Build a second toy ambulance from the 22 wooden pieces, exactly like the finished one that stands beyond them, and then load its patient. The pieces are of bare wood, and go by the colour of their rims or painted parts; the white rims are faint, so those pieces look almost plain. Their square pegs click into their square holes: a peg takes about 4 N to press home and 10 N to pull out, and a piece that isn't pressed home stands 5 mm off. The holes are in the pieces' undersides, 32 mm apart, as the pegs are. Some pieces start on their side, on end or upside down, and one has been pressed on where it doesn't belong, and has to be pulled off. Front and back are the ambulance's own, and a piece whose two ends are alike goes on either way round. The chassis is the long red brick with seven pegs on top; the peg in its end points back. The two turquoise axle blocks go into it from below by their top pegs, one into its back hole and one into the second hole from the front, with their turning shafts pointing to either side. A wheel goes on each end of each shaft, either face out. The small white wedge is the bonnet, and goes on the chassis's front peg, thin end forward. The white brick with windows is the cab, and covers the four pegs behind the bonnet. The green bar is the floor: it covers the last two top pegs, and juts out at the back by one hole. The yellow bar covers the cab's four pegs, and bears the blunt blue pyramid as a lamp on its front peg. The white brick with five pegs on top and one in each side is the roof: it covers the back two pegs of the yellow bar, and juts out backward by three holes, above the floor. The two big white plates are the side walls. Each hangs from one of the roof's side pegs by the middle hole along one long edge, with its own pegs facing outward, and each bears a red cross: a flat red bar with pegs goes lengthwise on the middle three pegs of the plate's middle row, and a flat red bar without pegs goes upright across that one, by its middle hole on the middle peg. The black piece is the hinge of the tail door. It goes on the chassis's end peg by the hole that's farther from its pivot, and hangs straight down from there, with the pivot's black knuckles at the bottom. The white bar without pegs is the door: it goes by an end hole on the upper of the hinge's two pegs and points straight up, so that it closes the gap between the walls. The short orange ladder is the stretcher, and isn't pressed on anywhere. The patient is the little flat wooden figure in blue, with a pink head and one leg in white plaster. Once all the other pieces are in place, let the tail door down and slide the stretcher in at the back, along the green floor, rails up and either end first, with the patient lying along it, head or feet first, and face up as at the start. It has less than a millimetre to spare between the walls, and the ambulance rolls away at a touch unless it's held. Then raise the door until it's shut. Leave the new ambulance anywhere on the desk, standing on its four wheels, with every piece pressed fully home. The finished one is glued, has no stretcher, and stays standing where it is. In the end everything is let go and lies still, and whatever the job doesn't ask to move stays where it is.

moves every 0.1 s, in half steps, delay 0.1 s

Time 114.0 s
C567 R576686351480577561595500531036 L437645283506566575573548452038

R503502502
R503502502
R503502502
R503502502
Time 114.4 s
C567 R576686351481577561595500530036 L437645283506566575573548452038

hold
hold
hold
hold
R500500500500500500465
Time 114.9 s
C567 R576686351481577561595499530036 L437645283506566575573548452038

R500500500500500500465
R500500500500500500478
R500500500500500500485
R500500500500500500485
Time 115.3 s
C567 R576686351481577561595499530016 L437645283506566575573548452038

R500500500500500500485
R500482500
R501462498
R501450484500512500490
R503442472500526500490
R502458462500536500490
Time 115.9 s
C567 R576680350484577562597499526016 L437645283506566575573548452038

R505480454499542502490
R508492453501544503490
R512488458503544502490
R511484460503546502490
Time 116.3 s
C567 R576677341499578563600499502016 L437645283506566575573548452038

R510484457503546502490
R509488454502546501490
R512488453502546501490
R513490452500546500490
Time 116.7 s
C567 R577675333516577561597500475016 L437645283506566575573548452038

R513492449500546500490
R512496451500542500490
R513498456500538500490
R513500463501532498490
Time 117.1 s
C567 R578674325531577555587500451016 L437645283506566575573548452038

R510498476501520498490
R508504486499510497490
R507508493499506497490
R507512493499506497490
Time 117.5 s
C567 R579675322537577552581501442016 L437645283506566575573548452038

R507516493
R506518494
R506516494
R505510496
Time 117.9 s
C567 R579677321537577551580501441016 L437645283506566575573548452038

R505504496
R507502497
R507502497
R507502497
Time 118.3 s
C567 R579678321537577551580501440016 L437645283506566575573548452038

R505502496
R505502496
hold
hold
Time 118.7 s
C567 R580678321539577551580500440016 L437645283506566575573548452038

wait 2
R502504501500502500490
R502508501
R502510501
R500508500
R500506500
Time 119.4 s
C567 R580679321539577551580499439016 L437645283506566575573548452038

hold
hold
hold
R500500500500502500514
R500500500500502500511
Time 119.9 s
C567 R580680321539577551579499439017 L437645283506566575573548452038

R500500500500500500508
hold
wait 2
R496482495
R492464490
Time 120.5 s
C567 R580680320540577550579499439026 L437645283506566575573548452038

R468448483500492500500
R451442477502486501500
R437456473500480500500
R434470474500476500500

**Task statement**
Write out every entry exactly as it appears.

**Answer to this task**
Build a second toy ambulance from the 22 wooden pieces, exactly like the finished one that stands beyond them, and then load its patient. The pieces are of bare wood, and go by the colour of their rims or painted parts; the white rims are faint, so those pieces look almost plain. Their square pegs click into their square holes: a peg takes about 4 N to press home and 10 N to pull out, and a piece that isn't pressed home stands 5 mm off. The holes are in the pieces' undersides, 32 mm apart, as the pegs are. Some pieces start on their side, on end or upside down, and one has been pressed on where it doesn't belong, and has to be pulled off. Front and back are the ambulance's own, and a piece whose two ends are alike goes on either way round. The chassis is the long red brick with seven pegs on top; the peg in its end points back. The two turquoise axle blocks go into it from below by their top pegs, one into its back hole and one into the second hole from the front, with their turning shafts pointing to either side. A wheel goes on each end of each shaft, either face out. The small white wedge is the bonnet, and goes on the chassis's front peg, thin end forward. The white brick with windows is the cab, and covers the four pegs behind the bonnet. The green bar is the floor: it covers the last two top pegs, and juts out at the back by one hole. The yellow bar covers the cab's four pegs, and bears the blunt blue pyramid as a lamp on its front peg. The white brick with five pegs on top and one in each side is the roof: it covers the back two pegs of the yellow bar, and juts out backward by three holes, above the floor. The two big white plates are the side walls. Each hangs from one of the roof's side pegs by the middle hole along one long edge, with its own pegs facing outward, and each bears a red cross: a flat red bar with pegs goes lengthwise on the middle three pegs of the plate's middle row, and a flat red bar without pegs goes upright across that one, by its middle hole on the middle peg. The black piece is the hinge of the tail door. It goes on the chassis's end peg by the hole that's farther from its pivot, and hangs straight down from there, with the pivot's black knuckles at the bottom. The white bar without pegs is the door: it goes by an end hole on the upper of the hinge's two pegs and points straight up, so that it closes the gap between the walls. The short orange ladder is the stretcher, and isn't pressed on anywhere. The patient is the little flat wooden figure in blue, with a pink head and one leg in white plaster. Once all the other pieces are in place, let the tail door down and slide the stretcher in at the back, along the green floor, rails up and either end first, with the patient lying along it, head or feet first, and face up as at the start. It has less than a millimetre to spare between the walls, and the ambulance rolls away at a touch unless it's held. Then raise the door until it's shut. Leave the new ambulance anywhere on the desk, standing on its four wheels, with every piece pressed fully home. The finished one is glued, has no stretcher, and stays standing where it is. In the end everything is let go and lies still, and whatever the job doesn't ask to move stays where it is.

moves every 0.1 s, in half steps, delay 0.1 s

Time 114.0 s
C567 R576686351480577561595500531036 L437645283506566575573548452038

R503502502
R503502502
R503502502
R503502502
Time 114.4 s
C567 R576686351481577561595500530036 L437645283506566575573548452038

hold
hold
hold
hold
R500500500500500500465
Time 114.9 s
C567 R576686351481577561595499530036 L437645283506566575573548452038

R500500500500500500465
R500500500500500500478
R500500500500500500485
R500500500500500500485
Time 115.3 s
C567 R576686351481577561595499530016 L437645283506566575573548452038

R500500500500500500485
R500482500
R501462498
R501450484500512500490
R503442472500526500490
R502458462500536500490
Time 115.9 s
C567 R576680350484577562597499526016 L437645283506566575573548452038

R505480454499542502490
R508492453501544503490
R512488458503544502490
R511484460503546502490
Time 116.3 s
C567 R576677341499578563600499502016 L437645283506566575573548452038

R510484457503546502490
R509488454502546501490
R512488453502546501490
R513490452500546500490
Time 116.7 s
C567 R577675333516577561597500475016 L437645283506566575573548452038

R513492449500546500490
R512496451500542500490
R513498456500538500490
R513500463501532498490
Time 117.1 s
C567 R578674325531577555587500451016 L437645283506566575573548452038

R510498476501520498490
R508504486499510497490
R507508493499506497490
R507512493499506497490
Time 117.5 s
C567 R579675322537577552581501442016 L437645283506566575573548452038

R507516493
R506518494
R506516494
R505510496
Time 117.9 s
C567 R579677321537577551580501441016 L437645283506566575573548452038

R505504496
R507502497
R507502497
R507502497
Time 118.3 s
C567 R579678321537577551580501440016 L437645283506566575573548452038

R505502496
R505502496
hold
hold
Time 118.7 s
C567 R580678321539577551580500440016 L437645283506566575573548452038

wait 2
R502504501500502500490
R502508501
R502510501
R500508500
R500506500
Time 119.4 s
C567 R580679321539577551580499439016 L437645283506566575573548452038

hold
hold
hold
R500500500500502500514
R500500500500502500511
Time 119.9 s
C567 R580680321539577551579499439017 L437645283506566575573548452038

R500500500500500500508
hold
wait 2
R496482495
R492464490
Time 120.5 s
C567 R580680320540577550579499439026 L437645283506566575573548452038

R468448483500492500500
R451442477502486501500
R437456473500480500500
R434470474500476500500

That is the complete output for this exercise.